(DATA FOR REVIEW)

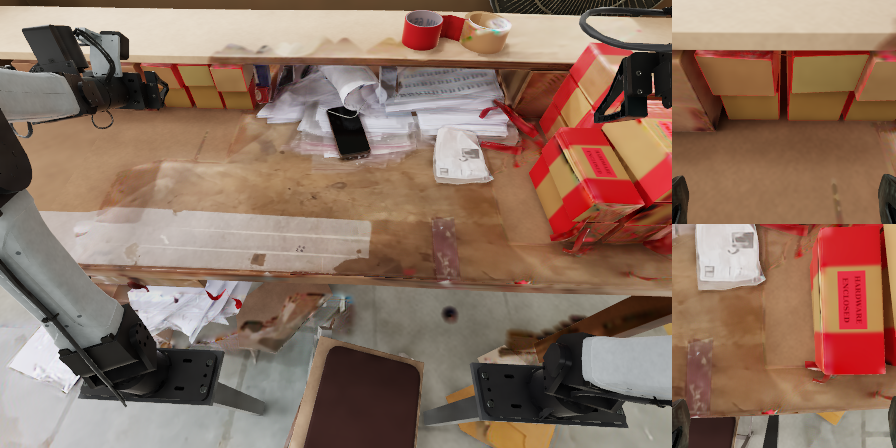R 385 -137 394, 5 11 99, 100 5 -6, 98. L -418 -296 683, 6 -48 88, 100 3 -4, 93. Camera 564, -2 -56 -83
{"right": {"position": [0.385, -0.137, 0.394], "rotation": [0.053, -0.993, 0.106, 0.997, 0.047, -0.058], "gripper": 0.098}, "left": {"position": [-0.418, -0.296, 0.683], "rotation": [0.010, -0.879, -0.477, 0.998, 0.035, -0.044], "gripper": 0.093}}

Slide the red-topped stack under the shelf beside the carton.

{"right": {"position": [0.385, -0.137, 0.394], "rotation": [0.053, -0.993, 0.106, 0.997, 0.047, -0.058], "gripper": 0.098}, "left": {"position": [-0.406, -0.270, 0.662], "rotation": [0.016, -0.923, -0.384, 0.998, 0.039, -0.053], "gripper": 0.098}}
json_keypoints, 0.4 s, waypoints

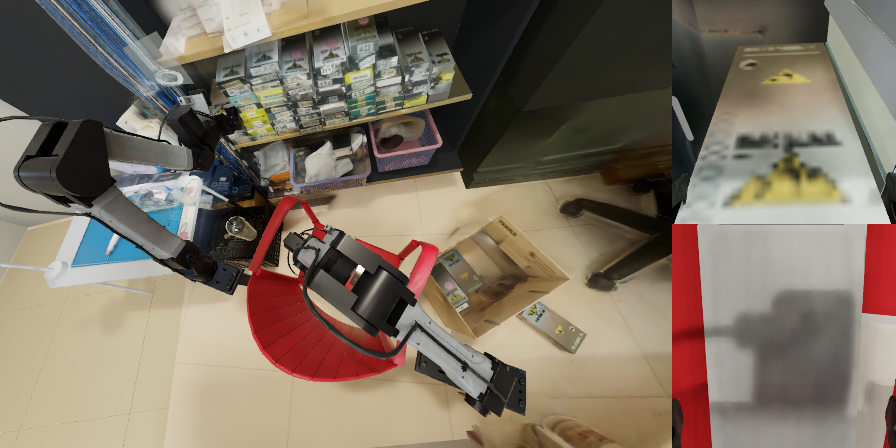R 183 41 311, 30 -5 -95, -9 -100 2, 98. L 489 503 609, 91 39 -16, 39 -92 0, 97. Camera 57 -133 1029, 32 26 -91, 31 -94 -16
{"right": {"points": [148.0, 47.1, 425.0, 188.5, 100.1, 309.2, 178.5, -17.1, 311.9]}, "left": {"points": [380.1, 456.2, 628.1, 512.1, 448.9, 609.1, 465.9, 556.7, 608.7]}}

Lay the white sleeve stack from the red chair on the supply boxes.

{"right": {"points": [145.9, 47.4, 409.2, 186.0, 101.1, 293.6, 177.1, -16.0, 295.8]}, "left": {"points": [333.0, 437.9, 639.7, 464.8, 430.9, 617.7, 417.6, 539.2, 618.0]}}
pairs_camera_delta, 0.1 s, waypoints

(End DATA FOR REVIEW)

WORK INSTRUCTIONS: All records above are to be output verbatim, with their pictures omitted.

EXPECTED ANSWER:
R 385 -137 394, 5 11 99, 100 5 -6, 98. L -418 -296 683, 6 -48 88, 100 3 -4, 93. Camera 564, -2 -56 -83
{"right": {"position": [0.385, -0.137, 0.394], "rotation": [0.053, -0.993, 0.106, 0.997, 0.047, -0.058], "gripper": 0.098}, "left": {"position": [-0.418, -0.296, 0.683], "rotation": [0.010, -0.879, -0.477, 0.998, 0.035, -0.044], "gripper": 0.093}}

Slide the red-topped stack under the shelf beside the carton.

{"right": {"position": [0.385, -0.137, 0.394], "rotation": [0.053, -0.993, 0.106, 0.997, 0.047, -0.058], "gripper": 0.098}, "left": {"position": [-0.406, -0.270, 0.662], "rotation": [0.016, -0.923, -0.384, 0.998, 0.039, -0.053], "gripper": 0.098}}
json_keypoints, 0.4 s, waypoints

R 183 41 311, 30 -5 -95, -9 -100 2, 98. L 489 503 609, 91 39 -16, 39 -92 0, 97. Camera 57 -133 1029, 32 26 -91, 31 -94 -16
{"right": {"points": [148.0, 47.1, 425.0, 188.5, 100.1, 309.2, 178.5, -17.1, 311.9]}, "left": {"points": [380.1, 456.2, 628.1, 512.1, 448.9, 609.1, 465.9, 556.7, 608.7]}}

Lay the white sleeve stack from the red chair on the supply boxes.

{"right": {"points": [145.9, 47.4, 409.2, 186.0, 101.1, 293.6, 177.1, -16.0, 295.8]}, "left": {"points": [333.0, 437.9, 639.7, 464.8, 430.9, 617.7, 417.6, 539.2, 618.0]}}
pairs_camera_delta, 0.1 s, waypoints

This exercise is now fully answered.